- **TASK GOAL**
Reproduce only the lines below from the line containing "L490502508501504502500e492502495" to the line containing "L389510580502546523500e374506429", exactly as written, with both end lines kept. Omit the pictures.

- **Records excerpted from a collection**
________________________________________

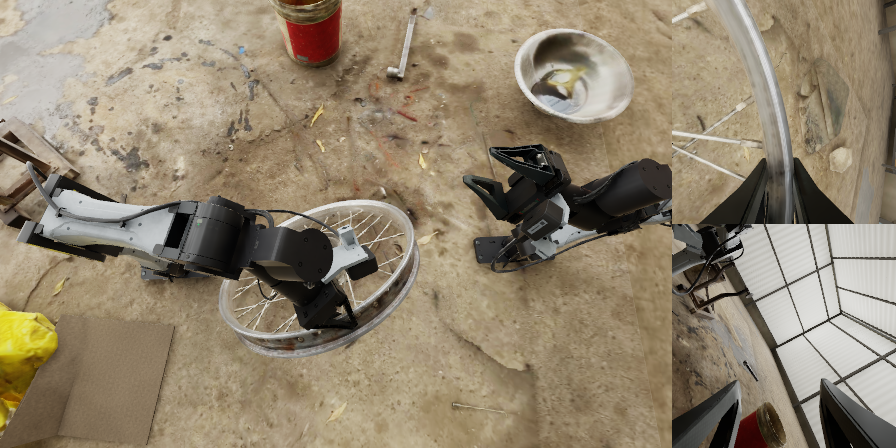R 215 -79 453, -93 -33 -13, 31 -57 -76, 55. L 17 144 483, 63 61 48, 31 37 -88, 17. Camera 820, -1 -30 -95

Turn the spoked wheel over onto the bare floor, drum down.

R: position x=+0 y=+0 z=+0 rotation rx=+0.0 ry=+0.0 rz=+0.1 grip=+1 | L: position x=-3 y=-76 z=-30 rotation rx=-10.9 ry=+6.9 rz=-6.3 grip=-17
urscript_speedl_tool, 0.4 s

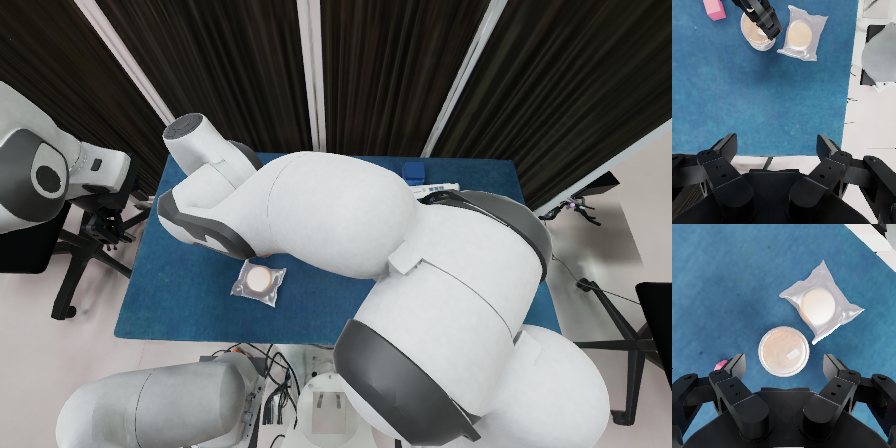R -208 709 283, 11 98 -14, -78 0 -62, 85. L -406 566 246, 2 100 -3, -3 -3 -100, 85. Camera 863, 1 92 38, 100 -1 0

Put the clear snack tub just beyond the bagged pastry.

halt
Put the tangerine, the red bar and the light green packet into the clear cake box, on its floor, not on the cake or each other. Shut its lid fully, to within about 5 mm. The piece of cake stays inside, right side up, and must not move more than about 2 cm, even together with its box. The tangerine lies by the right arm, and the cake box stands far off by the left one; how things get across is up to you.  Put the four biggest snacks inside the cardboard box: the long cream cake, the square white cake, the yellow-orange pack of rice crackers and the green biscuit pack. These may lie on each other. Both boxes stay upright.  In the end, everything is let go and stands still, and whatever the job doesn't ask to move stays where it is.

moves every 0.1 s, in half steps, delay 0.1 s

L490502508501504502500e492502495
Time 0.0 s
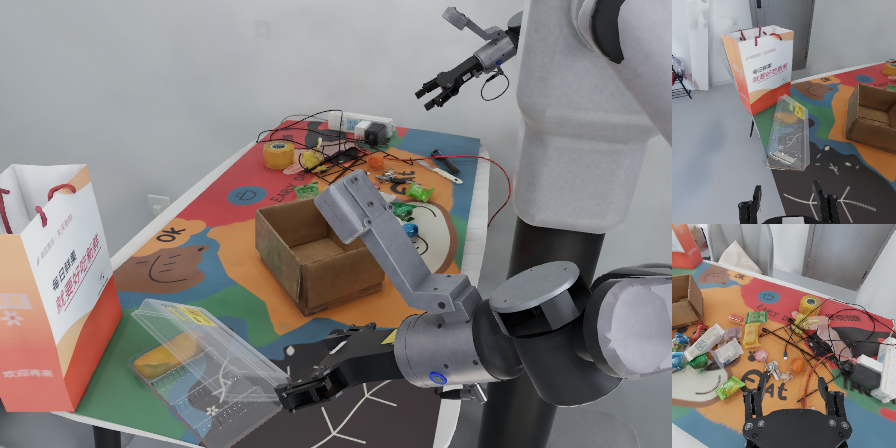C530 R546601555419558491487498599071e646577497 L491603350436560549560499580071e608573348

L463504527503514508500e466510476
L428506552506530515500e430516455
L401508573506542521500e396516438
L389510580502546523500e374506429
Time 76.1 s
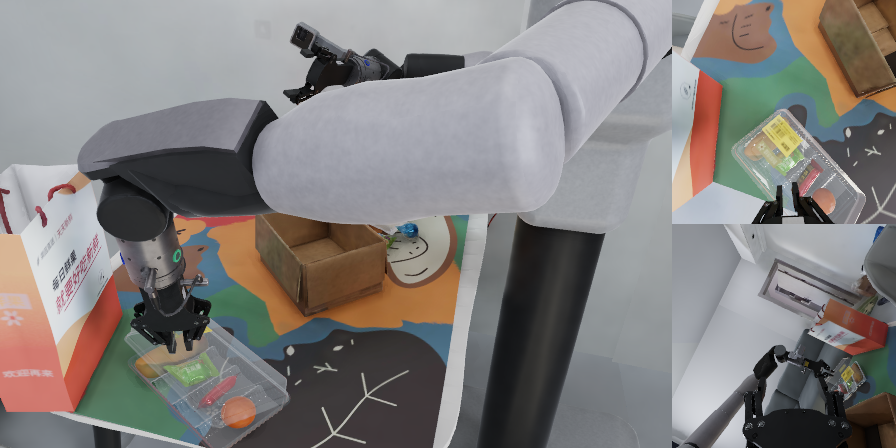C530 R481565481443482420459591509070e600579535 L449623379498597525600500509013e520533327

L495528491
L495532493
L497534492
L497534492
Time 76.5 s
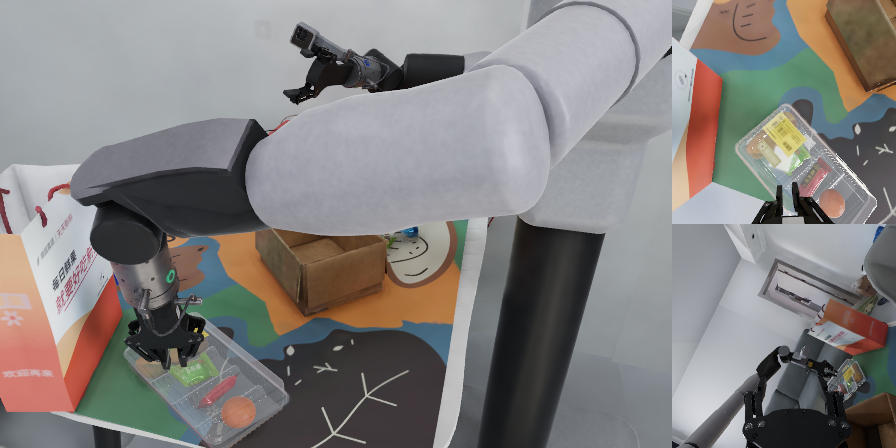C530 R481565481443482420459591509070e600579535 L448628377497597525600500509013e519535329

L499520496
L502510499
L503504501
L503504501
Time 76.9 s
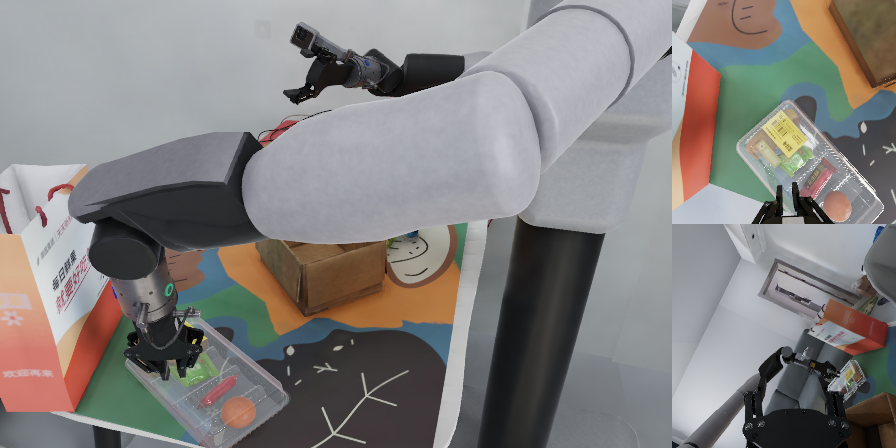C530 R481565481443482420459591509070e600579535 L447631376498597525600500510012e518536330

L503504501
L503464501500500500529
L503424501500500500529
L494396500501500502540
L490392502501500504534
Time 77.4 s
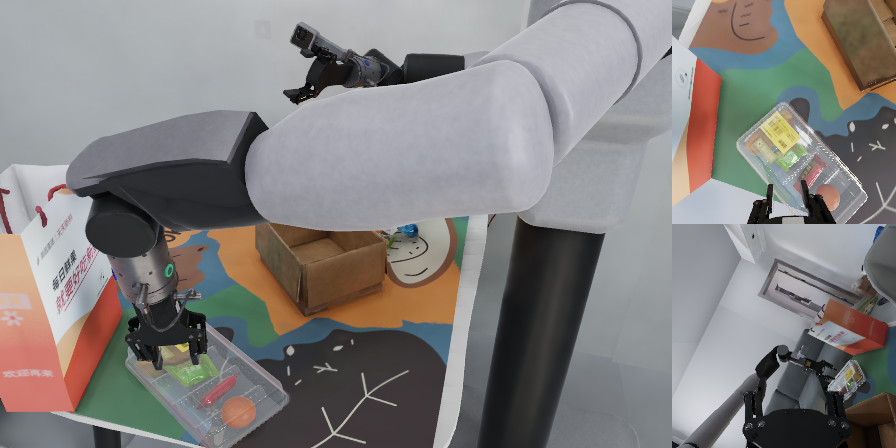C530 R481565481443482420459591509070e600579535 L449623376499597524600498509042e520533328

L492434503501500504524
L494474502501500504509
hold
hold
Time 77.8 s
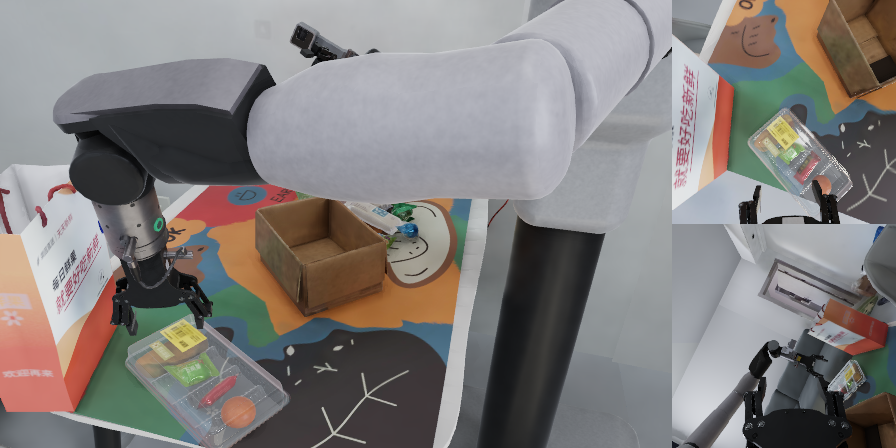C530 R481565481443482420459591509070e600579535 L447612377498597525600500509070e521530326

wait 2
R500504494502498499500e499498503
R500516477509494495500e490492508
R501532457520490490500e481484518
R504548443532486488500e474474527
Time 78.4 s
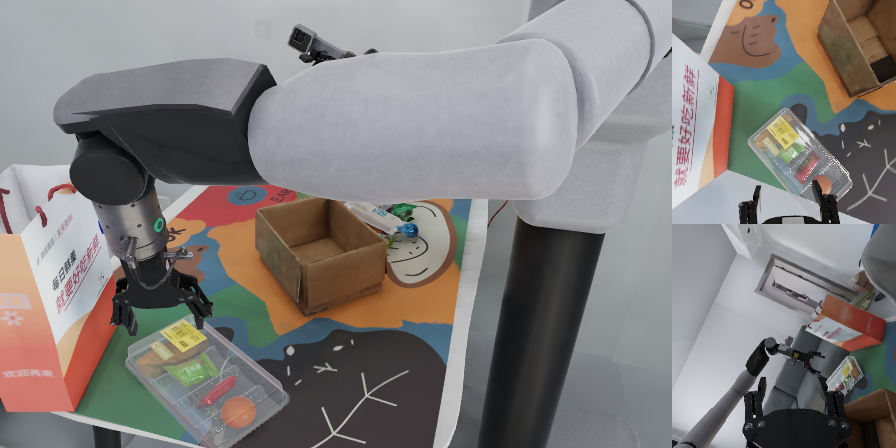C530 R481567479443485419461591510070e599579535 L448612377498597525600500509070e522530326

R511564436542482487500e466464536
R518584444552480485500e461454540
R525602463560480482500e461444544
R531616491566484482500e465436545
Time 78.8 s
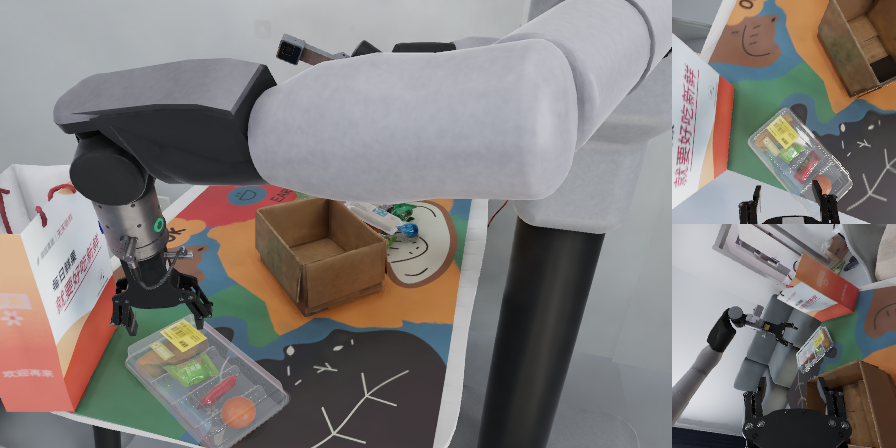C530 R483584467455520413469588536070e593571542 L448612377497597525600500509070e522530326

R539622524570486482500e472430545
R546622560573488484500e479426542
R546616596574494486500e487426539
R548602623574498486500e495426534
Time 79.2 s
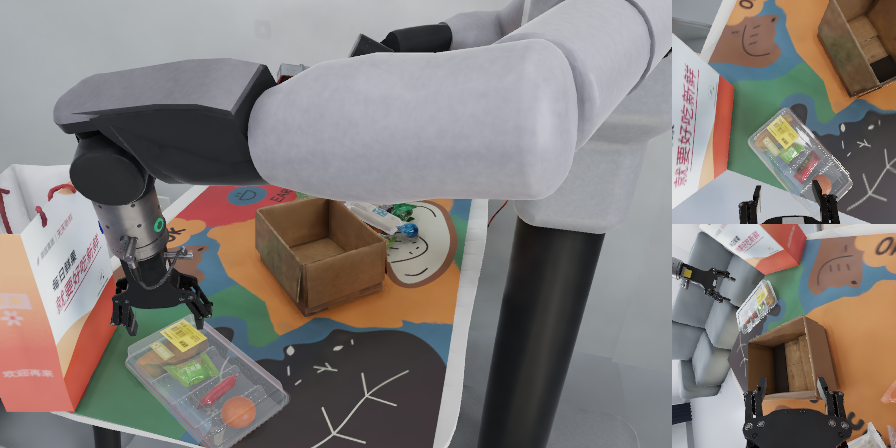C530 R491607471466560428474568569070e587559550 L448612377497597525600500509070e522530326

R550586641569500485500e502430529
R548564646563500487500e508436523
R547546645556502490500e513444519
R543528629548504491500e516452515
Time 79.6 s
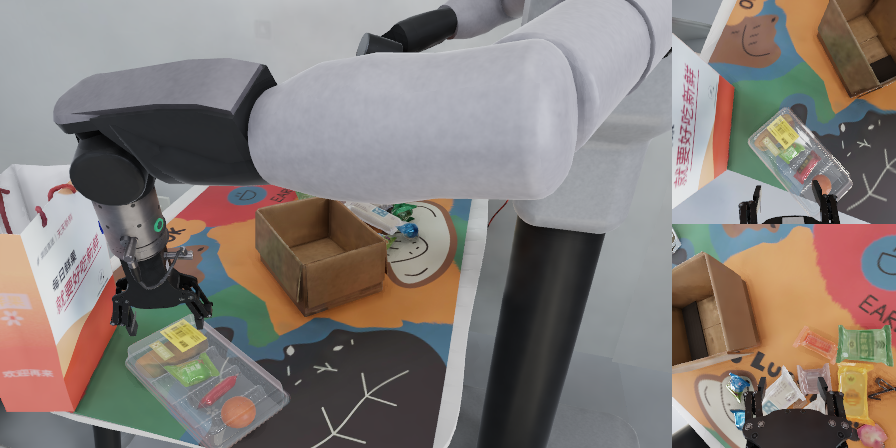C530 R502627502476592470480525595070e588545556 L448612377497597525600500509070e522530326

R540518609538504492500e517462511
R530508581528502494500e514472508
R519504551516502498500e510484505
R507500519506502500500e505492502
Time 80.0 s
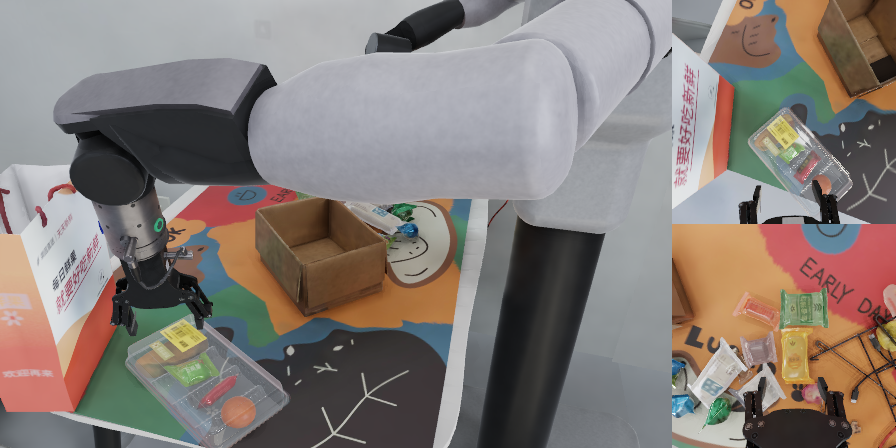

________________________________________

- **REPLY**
L490502508501504502500e492502495
Time 0.0 s
C530 R546601555419558491487498599071e646577497 L491603350436560549560499580071e608573348

L463504527503514508500e466510476
L428506552506530515500e430516455
L401508573506542521500e396516438
L389510580502546523500e374506429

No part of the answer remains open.